So, no sooner do I throw open the field to suggestions for new blog titles than I wake, at 6am yesterday morning, drag myself out of bed, brush my teeth, apply my cleanser, my toner, my spf-15 moisturiser and my eye-reviving stick when I'm suddenly struck, quite unbidden, by the thought that 'Wrestling Emily Dickinson' would be a pretty good new name for the Fishblog.
It isn't Dada. There's logic behind it: a while ago,on Twitter, I found myself holding forth on what, I think, is my central dilemma as a poet: on the one hand I feel strongly about a great many things, and wish to write about them and share those thoughts with others, but, on the other hand, as a perennial piece of childhood bully-bait who in consequence developed masses of low self-esteem, I find this duty constantly at war with my urge to 'do an Emily', retire from the literary fray and hide away from it all, writing purely for posthumous publication if any. If I'm to stand any chance of saying what I want to, though, I have to overcome my inner Emily, and that's the force that I wrestle with here. The archetypal Emily Dickinson, the little voice that says don't go out there, it's scary... I certainly mean no violence to the real Ms D, who - as you can probably tell from the amount of time spent dwelling on her example - is kind of a poetry icon of mine.
There's also - from my perspective as a genderqueer individual - something quite delicious about the fact that this title also refers to that of the film Wrestling Ernest Hemingway. That's deliberate. I hate the cult of literary machismo which Papa Hemingway has, rightly or wrongly, came to embody, the idea that it's necessary for a male-assigned-at-birth (MAAB) writer to be tough, hard and two-fisted in order to be cool.

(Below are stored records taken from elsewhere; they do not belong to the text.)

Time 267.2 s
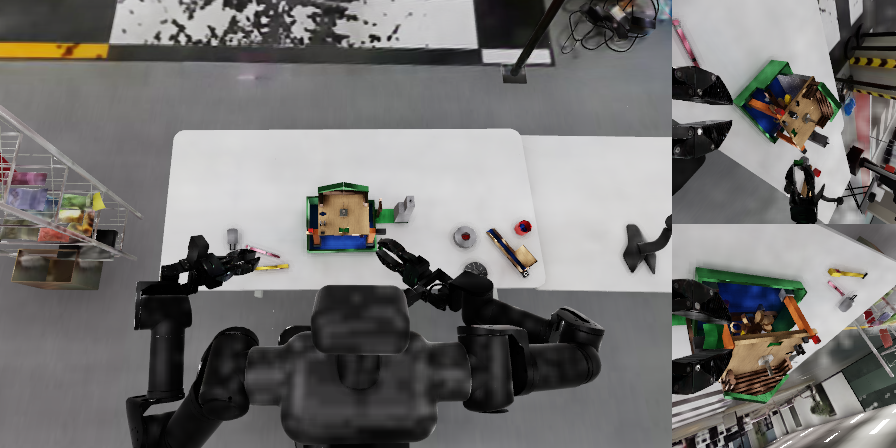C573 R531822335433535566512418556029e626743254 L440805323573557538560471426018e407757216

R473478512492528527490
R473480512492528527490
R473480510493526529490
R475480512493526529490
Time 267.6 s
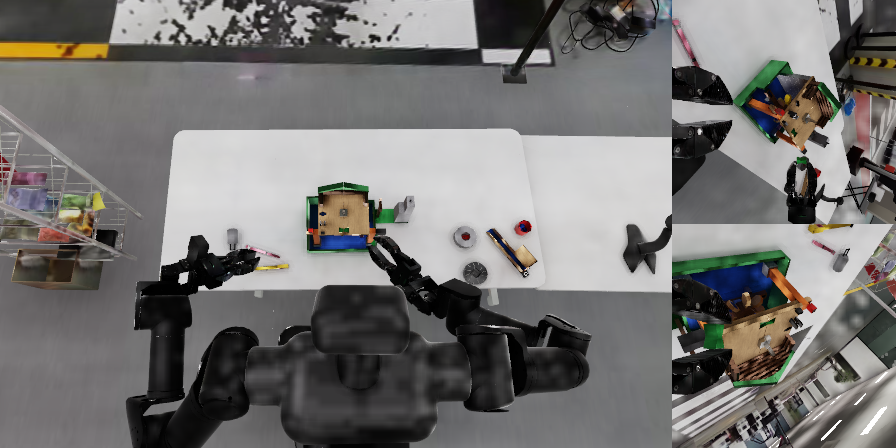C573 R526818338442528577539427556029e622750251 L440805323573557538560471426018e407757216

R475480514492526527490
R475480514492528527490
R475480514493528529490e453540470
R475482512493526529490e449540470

I'm not tough. I'm not hard. And, while I can definitely curl my girly little hands into fists, I'd hardly call them deadly weapons, no matter how much time I put it on the Wii Boxing. But y'know what? I have one weapon that, when it works right, is unstoppable. An ace-in-the-hole that can stop anyone in their tracks, knock the wind out of their sails and leave them reeling. That weapon is language, and it's powerful when I use it not to conform to other peoples' tired narratives, but when I use it to articulate my truth. Even if the responsibility of using language to tell that truth scares me.
My Inner Emily says: write, but don't share. Stay out of it. Don't get involved. But something else inside me looks around, looks at a world that still fails its most marginalised people on so many levels, looks at a world that punishes those that stand outside its carefully-policed boundaries and says: no. I have to get involved. Even if it does scare the shit out of me - which it does, on an almost-daily basis.
And so, perhaps against my better judgement, I fight my inner Emily, and I speak out.
All in all, then, it seems like a pretty good title.